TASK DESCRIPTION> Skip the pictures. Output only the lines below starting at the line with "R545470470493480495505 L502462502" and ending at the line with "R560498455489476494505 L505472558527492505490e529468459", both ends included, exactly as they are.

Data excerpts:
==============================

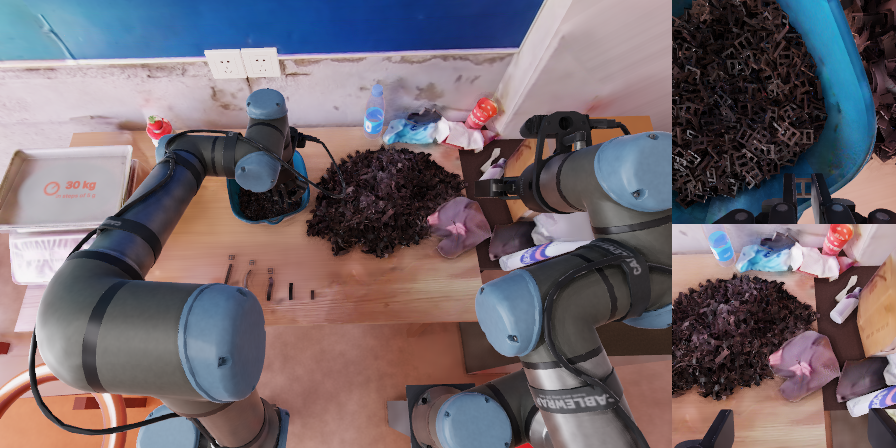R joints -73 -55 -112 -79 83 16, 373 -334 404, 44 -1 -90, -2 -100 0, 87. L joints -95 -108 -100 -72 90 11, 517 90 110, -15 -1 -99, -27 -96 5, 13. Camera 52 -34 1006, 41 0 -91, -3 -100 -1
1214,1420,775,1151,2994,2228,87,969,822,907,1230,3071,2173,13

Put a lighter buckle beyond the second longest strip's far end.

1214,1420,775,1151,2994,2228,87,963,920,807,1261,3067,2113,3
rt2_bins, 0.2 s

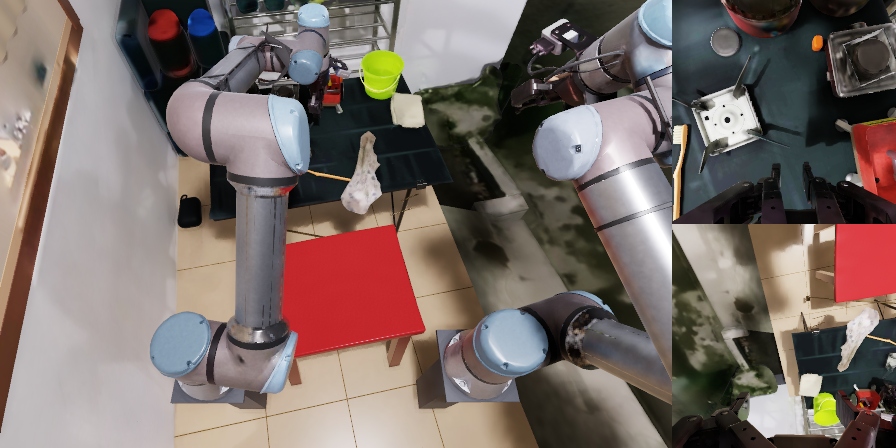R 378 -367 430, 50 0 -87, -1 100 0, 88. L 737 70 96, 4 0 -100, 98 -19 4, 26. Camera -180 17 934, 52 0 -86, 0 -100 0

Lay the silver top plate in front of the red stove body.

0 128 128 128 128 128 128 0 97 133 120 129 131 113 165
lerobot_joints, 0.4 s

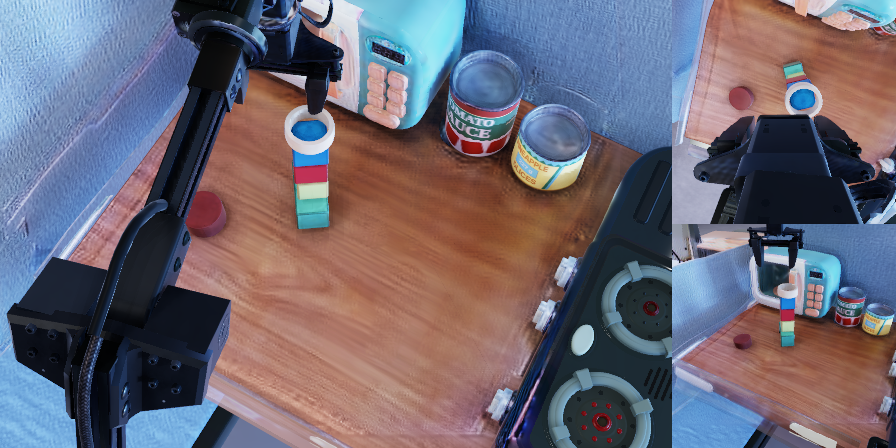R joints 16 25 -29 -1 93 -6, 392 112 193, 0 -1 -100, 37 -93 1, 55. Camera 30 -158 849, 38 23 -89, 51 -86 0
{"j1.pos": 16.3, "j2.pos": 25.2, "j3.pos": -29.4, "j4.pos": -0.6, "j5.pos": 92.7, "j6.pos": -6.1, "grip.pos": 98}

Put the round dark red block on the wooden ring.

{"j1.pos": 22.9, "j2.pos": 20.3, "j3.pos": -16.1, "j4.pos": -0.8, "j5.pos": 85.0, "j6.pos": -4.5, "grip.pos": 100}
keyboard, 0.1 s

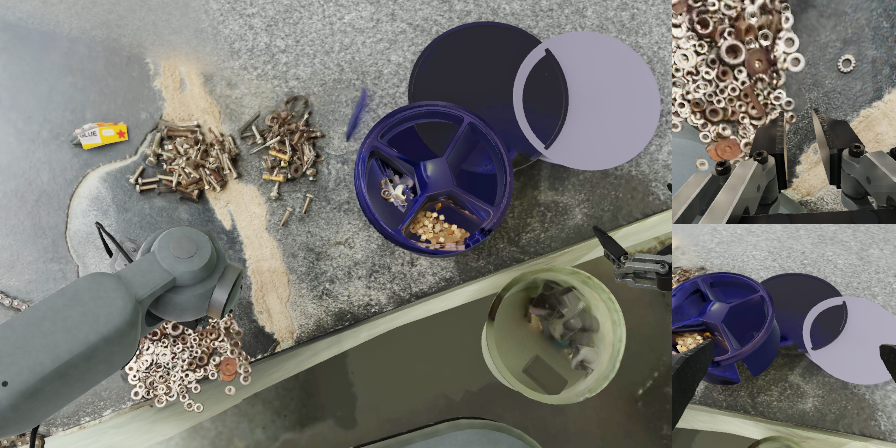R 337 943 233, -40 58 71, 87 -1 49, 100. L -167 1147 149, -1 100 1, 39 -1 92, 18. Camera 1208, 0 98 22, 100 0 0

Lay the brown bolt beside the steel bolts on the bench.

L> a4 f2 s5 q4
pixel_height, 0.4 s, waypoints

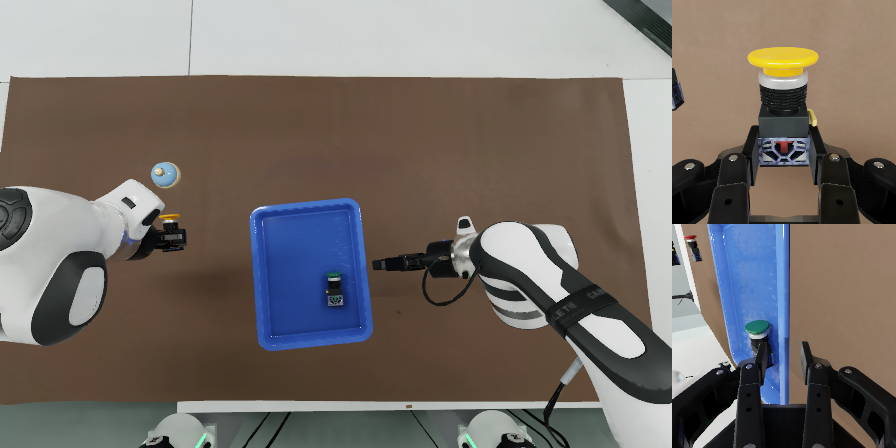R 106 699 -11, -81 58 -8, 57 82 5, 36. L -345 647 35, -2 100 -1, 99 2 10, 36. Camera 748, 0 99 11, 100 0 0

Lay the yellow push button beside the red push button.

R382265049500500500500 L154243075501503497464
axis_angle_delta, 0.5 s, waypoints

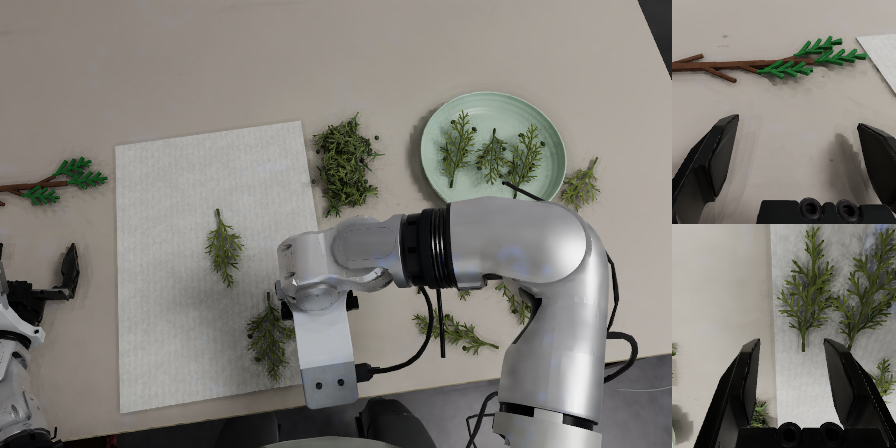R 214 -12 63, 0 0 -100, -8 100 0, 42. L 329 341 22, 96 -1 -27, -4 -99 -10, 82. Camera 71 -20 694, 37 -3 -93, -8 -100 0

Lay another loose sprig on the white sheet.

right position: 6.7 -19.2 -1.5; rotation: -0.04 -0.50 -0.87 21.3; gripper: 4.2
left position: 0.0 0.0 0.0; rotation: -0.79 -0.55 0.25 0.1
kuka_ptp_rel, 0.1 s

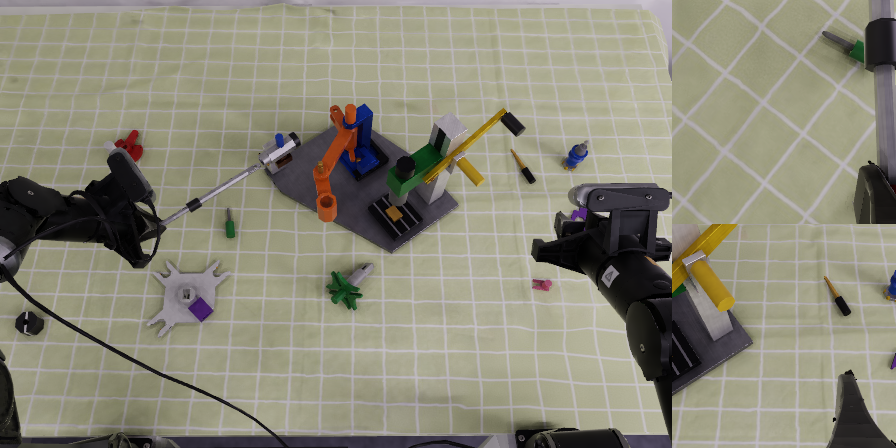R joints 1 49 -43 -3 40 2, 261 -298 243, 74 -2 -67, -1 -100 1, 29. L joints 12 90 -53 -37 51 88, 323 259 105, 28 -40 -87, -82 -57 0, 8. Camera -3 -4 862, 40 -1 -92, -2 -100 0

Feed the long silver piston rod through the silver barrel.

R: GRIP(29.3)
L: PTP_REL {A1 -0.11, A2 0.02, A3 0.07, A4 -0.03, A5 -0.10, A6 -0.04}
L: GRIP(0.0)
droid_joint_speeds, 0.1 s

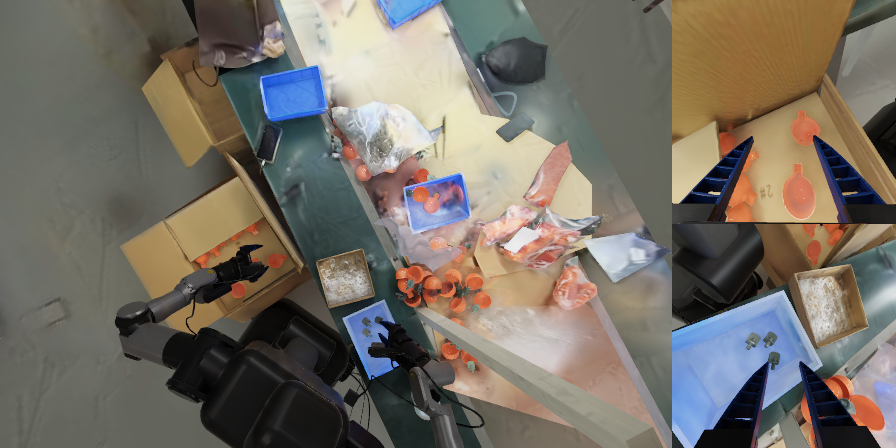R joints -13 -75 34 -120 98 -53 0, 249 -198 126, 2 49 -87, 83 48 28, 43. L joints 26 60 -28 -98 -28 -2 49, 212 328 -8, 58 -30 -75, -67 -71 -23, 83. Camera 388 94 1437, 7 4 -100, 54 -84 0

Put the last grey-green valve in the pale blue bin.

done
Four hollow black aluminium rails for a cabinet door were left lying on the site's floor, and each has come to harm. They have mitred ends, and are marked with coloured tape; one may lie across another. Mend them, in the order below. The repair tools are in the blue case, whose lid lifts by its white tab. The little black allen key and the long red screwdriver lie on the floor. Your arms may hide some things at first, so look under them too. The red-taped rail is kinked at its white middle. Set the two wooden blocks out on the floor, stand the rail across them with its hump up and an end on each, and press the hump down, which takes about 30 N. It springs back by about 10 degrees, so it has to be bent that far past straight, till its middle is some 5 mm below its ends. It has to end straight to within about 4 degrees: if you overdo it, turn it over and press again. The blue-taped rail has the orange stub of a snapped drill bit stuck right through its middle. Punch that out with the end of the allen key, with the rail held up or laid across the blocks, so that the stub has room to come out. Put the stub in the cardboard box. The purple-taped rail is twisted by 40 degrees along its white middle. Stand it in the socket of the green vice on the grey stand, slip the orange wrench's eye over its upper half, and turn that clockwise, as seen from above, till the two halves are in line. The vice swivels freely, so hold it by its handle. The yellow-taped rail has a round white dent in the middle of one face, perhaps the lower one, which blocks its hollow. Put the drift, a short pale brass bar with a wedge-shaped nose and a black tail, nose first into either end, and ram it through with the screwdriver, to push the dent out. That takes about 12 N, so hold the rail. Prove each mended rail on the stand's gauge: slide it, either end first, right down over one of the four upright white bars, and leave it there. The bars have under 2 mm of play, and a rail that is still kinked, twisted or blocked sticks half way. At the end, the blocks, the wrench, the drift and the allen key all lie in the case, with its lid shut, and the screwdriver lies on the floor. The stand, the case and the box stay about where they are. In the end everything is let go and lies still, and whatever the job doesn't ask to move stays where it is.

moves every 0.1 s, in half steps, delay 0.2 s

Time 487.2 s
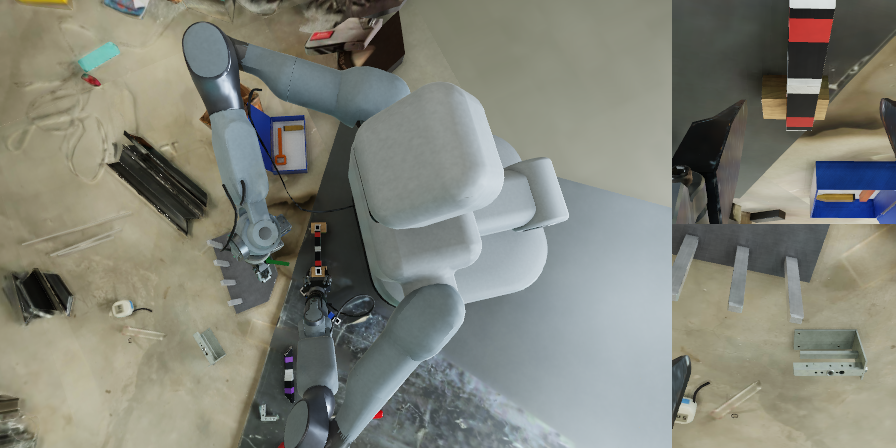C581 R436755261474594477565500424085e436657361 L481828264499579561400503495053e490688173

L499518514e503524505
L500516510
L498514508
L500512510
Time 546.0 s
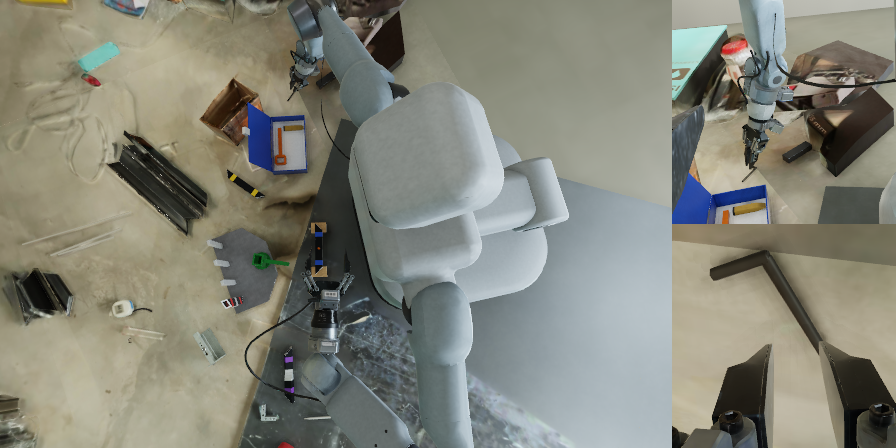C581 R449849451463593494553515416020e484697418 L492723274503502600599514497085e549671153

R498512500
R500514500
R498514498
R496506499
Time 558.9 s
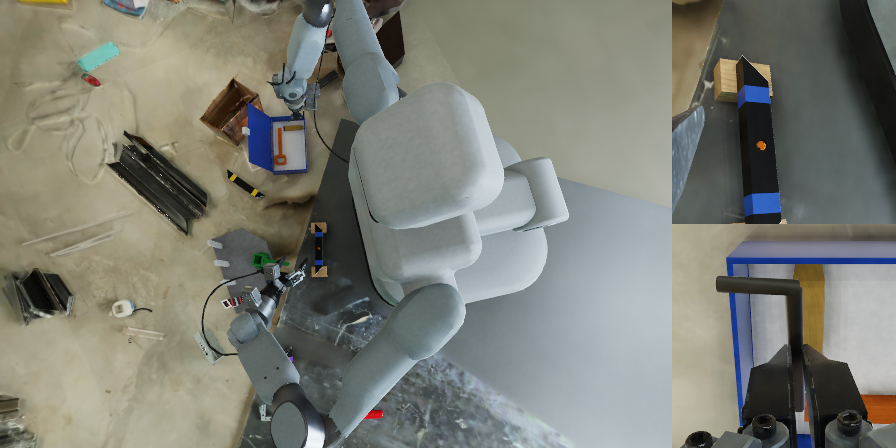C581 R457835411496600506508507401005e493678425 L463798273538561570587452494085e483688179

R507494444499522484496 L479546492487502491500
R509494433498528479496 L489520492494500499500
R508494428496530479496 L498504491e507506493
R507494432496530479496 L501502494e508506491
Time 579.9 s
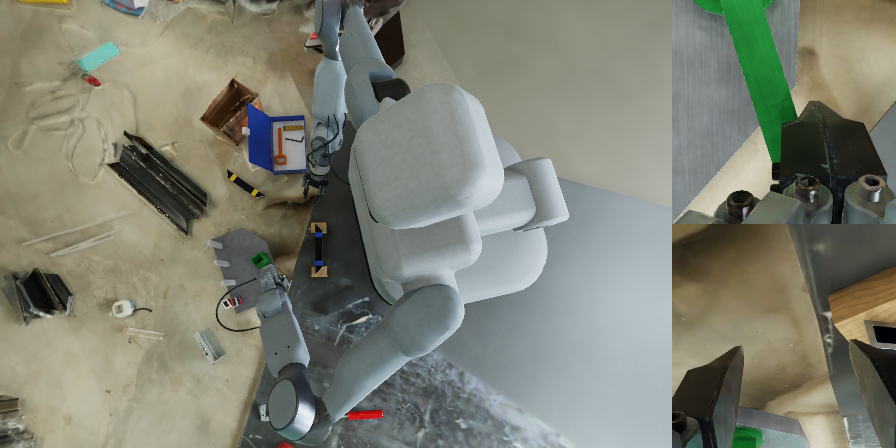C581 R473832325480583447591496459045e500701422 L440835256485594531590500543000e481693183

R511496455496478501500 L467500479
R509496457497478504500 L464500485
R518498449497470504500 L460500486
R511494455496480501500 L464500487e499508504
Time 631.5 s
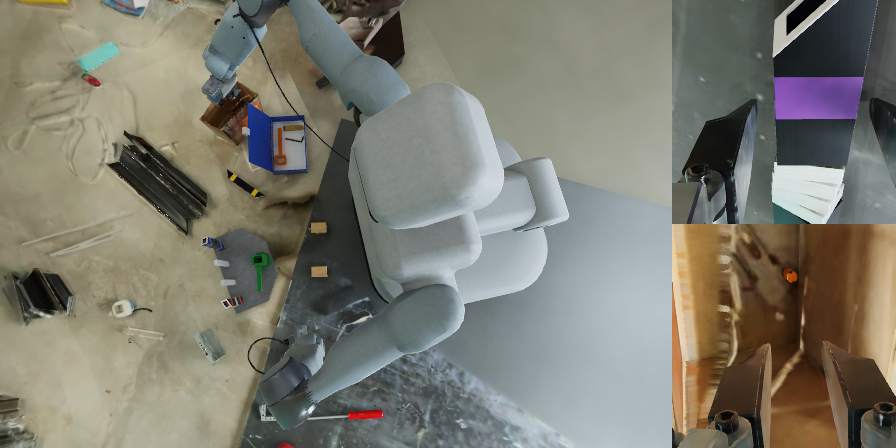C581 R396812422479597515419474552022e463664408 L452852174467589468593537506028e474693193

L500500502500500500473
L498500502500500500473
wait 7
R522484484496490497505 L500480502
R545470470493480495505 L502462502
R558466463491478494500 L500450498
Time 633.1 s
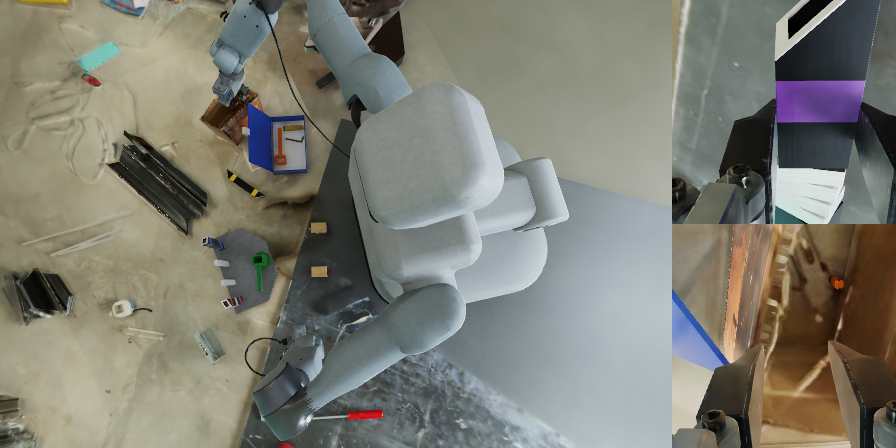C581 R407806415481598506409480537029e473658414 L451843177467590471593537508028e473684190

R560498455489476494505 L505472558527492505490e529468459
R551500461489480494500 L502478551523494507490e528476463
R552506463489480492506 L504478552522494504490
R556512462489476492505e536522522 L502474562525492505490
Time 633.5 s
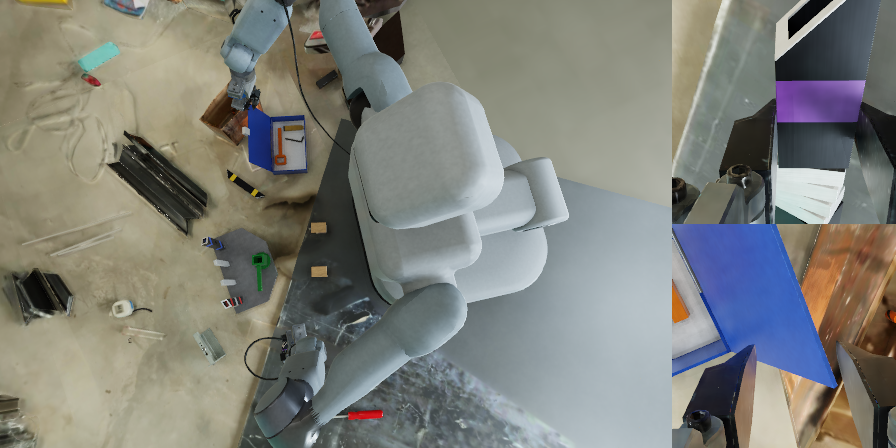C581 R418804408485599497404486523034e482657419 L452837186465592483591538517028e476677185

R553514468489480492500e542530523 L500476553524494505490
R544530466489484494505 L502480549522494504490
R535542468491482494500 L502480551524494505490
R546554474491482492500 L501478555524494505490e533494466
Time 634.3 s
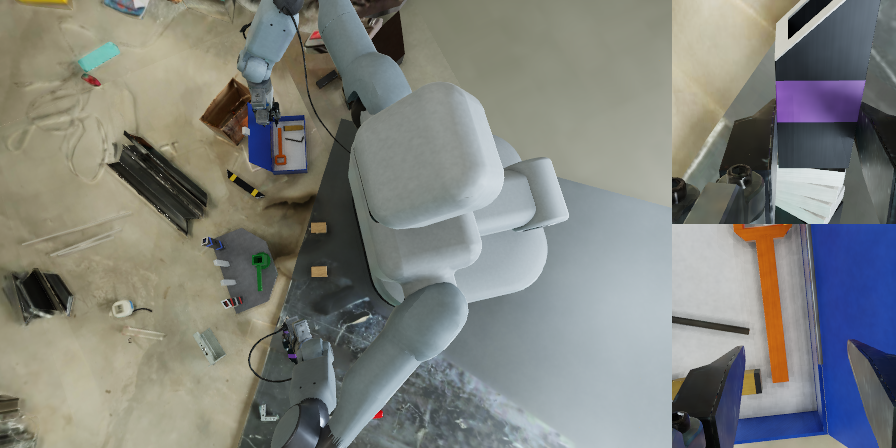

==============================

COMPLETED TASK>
R545470470493480495505 L502462502
R558466463491478494500 L500450498
Time 633.1 s
C581 R407806415481598506409480537029e473658414 L451843177467590471593537508028e473684190

R560498455489476494505 L505472558527492505490e529468459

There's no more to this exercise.